- Spanish film poster
- Directed by: Tulio Demicheli
- Screenplay by: Pedro Mario Herrero; Mario Di Nardo;
- Starring: George Hilton; Anita Strindberg; Luciana Paluzzi; Fernando Rey;
- Cinematography: Manuel Rojas
- Edited by: Angel Serrano
- Music by: Franco Micalizzi
- Production companies: B.R.C.; Tecisa;
- Release date: 24 March 1972 (Spain);
- Countries: Italy; Spain;

= The Two Faces of Fear =

1972 film

The Two Faces of Fear (I Due Volti della Paura) is a film directed by Tulio Demicheli. The film is an Italian and Spanish co-production between the Rome based company B.R.C. and Tecisa a Madrid based company.

==Cast==
- George Hilton as Dr. Roberto Carli
- Fernando Rey as Inspector Nardi
- Luciana Paluzzi as Elena Carli
- Anita Strindberg as Dr. Paola Lombardi
- Manuel Zarzo as Félix, Nardi's assistant
- Luis Dávila as Dr.
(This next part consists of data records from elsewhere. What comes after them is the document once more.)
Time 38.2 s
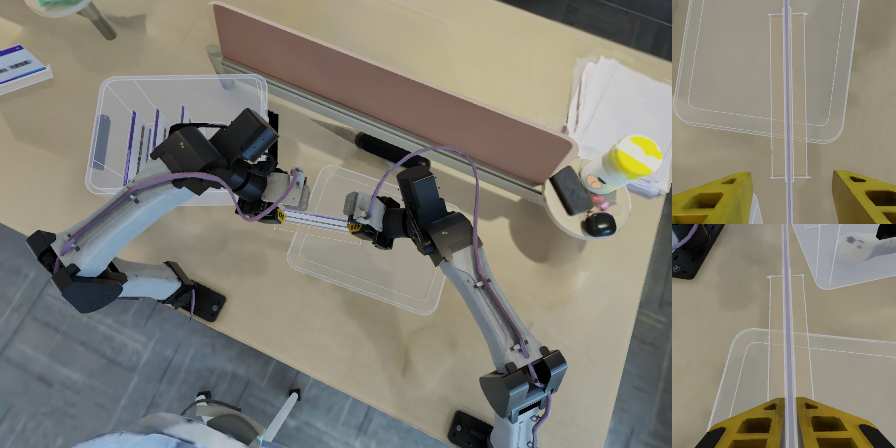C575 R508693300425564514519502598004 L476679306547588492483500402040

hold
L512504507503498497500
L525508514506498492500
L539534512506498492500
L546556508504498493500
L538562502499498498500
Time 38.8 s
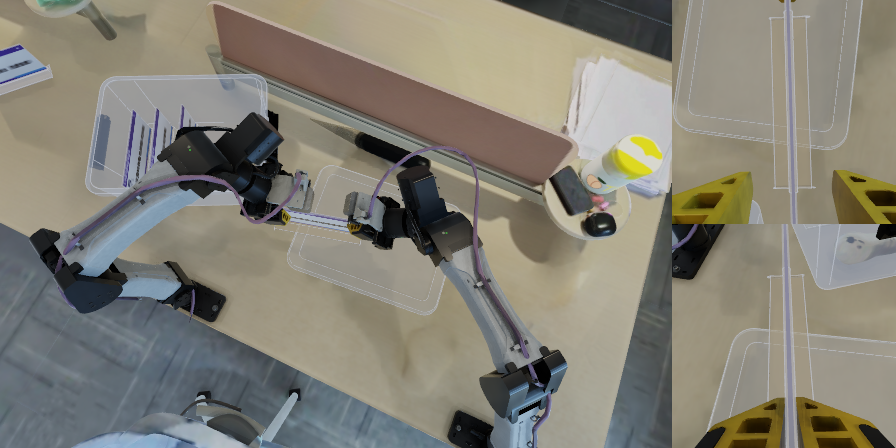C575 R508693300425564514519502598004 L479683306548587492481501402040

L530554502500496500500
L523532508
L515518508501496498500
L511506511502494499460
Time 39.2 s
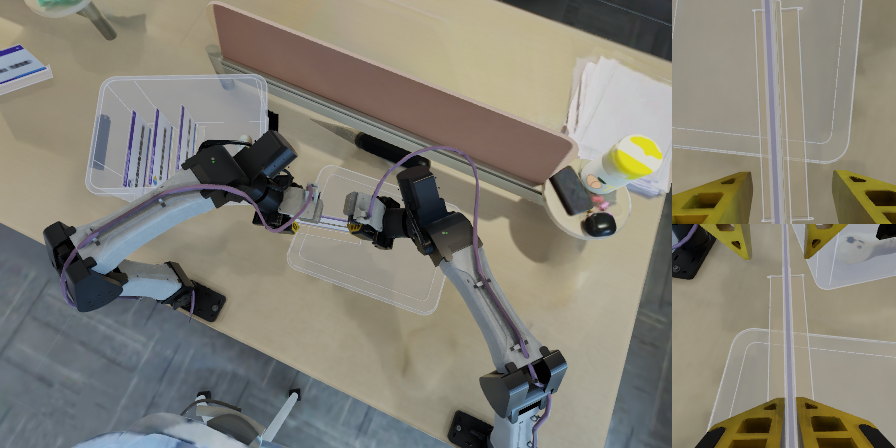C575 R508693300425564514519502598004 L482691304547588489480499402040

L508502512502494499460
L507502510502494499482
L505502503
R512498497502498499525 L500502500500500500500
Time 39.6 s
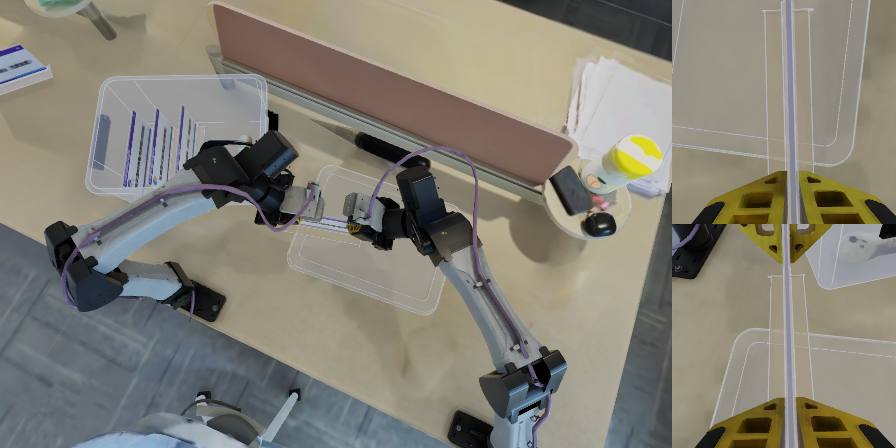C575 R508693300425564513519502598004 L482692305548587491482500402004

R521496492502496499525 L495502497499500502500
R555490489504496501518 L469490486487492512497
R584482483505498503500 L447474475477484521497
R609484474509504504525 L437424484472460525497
Michele Azzini
- Eduardo Fajardo as Luisi
- Antonio del Real as Dr. Michele Azzini
- Teresa Guayda González as Maria

==Release==
The Two Faces of Fear was distributed in Spain on 24 March 1972. It grossed a contemporary value of 81,001.29 Euro with admissions of 396,942 in Spain.

==Reception==
From contemporary reviews, David McGillivray reviewed an 88 minute dubbed version in the Monthly Film Bulletin. McGillivray stated that "Apart from one taut and reasonably well played sequence in which a woman-convinced that her husband is about to murder her on the operating table-pleads for understanding as she succumbs to the anaesthetic, this routine and underdeveloped thriller consists of little more than bits of badly tied wrapping." McGillivray also stated that the film had "expressionless dubbing".